Mes amis m’ont conseillé de ne pas utiliser le mot, mais je vais quand même le faire : à Lützi, nous avons essayé de nous organiser « anarchistes ». J’utilise ce mot parce que je veux le déconnecter des images de voitures en feu que les gens ont lorsqu’ils entendent le mot A. La coexistence anarchiste, c’est-à-dire : des réunions interminables, car la démocratie consensuelle prend du temps, c’est-à-dire couper des quantités énormes de carottes dans le froid glacial, c’est-à-dire sécher les larmes de l’autre quand la vue de l’immense mine de lignite devient de trop.

La destruction de Lützi ne restera pas seulement dans les mémoires comme un jour noir dans l’histoire de l’activisme climatique, c’est aussi la énième fois qu’une communauté dans laquelle les gens essaient de vivre ensemble politiquement d’une manière différente est piétinée. La criminalisation de Lützi va au-delà de la soif de lignite, c’est une criminalisation de nos idées. Parce que les gens qui essaient de vivre de manière non hiérarchique, qui sont contre les frontières, sont pour l’acceptation lgbtq sans oui-mais, où vous en tant qu’homme et personne blanche êtes obligés de réfléchir, où l’hégémonie de l’État n’est pas acceptée, un tel endroit est trop dangereux pour survivre.

La bataille pour Lützi était, en plus d’une bataille contre le changement climatique, une bataille pour nos idéaux, les idéaux d’un temps meilleur. Mais les utopies ne devraient pas durer trop longtemps, cela pourrait simplement conduire les gens à de mauvaises pensées. Appeler Lützerath un symbole, c’est oublier que de vraies personnes y vivaient, pour qui c’était une vraie maison.

Qu’y a-t-il de symbolique dans les bulldozers qui démolissent les structures que nous avons si soigneusement construites ? J’ai un souvenir de chaque cabane en ruine, et l’image de mon ancienne maison, avec un trou béant dans le pignon où se trouvait autrefois la grande porte aux couleurs de l’arc-en-ciel, est gravée à jamais sur ma rétine.

Enfin, parlons de la brutalité policière. A propos des « escarmouches légères » lors de l’évacuation. Je n’oublierai jamais comment ma petite amie a jeté son corps sur le mien deux fois quand j’ai été plaqué au sol, après quoi la police l’a frappée au visage et à la tête, et elle a dû ramper dans la boue à quatre pattes, bâillonnée. Lorsque nous avons voulu rentrer chez nous ce 14 janvier, nous avons été accueillis par une ligne de CRS, un mur de terre, une ligne de clôtures, une autre ligne de policiers, une ligne de voitures de police, une autre ligne de clôtures, des policiers sur à cheval, la police avec des chiens. Voici à quoi ressemble la démocratie. Demosanis, qui apporte une aide médicale lors de manifestations, a évoqué avoir délibérément infligé « des blessures graves et très graves », voire « potentiellement mortelles » à deux personnes. La police dément.
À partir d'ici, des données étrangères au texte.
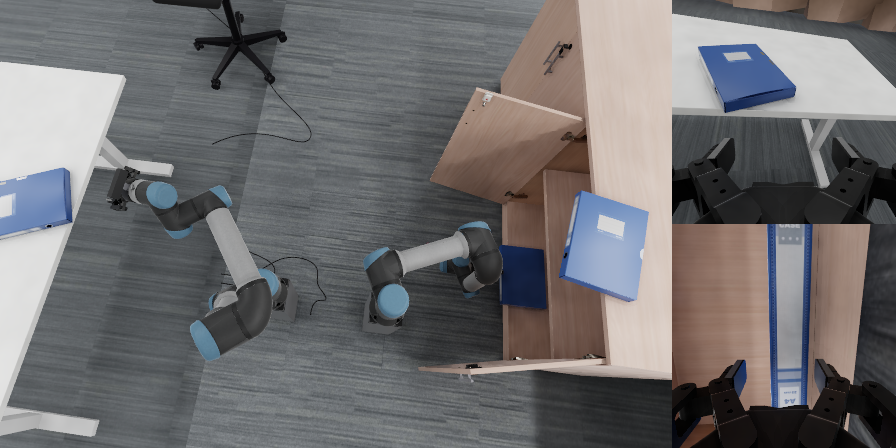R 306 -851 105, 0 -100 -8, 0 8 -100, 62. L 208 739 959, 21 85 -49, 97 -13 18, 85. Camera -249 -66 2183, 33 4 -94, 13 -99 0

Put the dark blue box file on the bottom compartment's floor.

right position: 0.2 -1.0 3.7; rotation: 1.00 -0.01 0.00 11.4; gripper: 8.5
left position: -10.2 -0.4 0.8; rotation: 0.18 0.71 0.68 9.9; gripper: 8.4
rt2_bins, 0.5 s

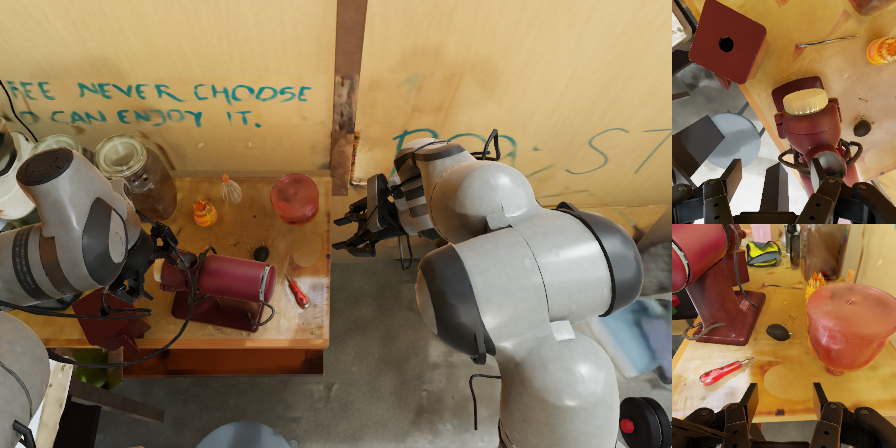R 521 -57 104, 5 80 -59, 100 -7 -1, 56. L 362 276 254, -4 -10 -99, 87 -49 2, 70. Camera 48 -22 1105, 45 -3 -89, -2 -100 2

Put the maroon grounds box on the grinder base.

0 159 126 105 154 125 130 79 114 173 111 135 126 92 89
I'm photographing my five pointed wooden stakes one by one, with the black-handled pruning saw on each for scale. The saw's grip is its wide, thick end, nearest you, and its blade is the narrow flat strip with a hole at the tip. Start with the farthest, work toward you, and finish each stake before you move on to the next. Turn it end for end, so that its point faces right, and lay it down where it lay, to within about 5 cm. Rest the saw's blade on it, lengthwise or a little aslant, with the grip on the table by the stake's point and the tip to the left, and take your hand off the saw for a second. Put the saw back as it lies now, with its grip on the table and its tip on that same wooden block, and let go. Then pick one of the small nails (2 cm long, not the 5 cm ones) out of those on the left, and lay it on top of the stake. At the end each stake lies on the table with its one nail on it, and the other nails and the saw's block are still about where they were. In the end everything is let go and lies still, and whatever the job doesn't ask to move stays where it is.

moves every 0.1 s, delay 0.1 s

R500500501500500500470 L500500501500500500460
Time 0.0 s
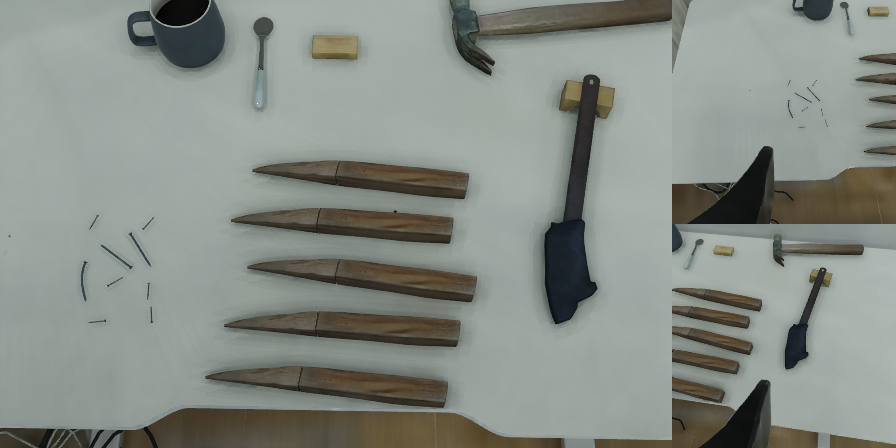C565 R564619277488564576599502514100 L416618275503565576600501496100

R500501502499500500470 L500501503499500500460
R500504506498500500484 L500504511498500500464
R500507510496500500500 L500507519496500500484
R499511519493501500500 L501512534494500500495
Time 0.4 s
Ce dont il s’agissait ce samedi-là, c’était notre maison et notre avenir. Et quand j’ai fait un pas en avant déterminé, bras dessus bras dessous avec mes camarades, vers la ligne de police, nous l’avons fait parce que, contrairement aux politiciens qui gaspillent notre planète à des fins cyniques, nous croyons en quelque chose.

Croire en quelque chose, je l’ai appris à Lützerath.

* Le nom et le lieu de résidence sont connus des éditeurs.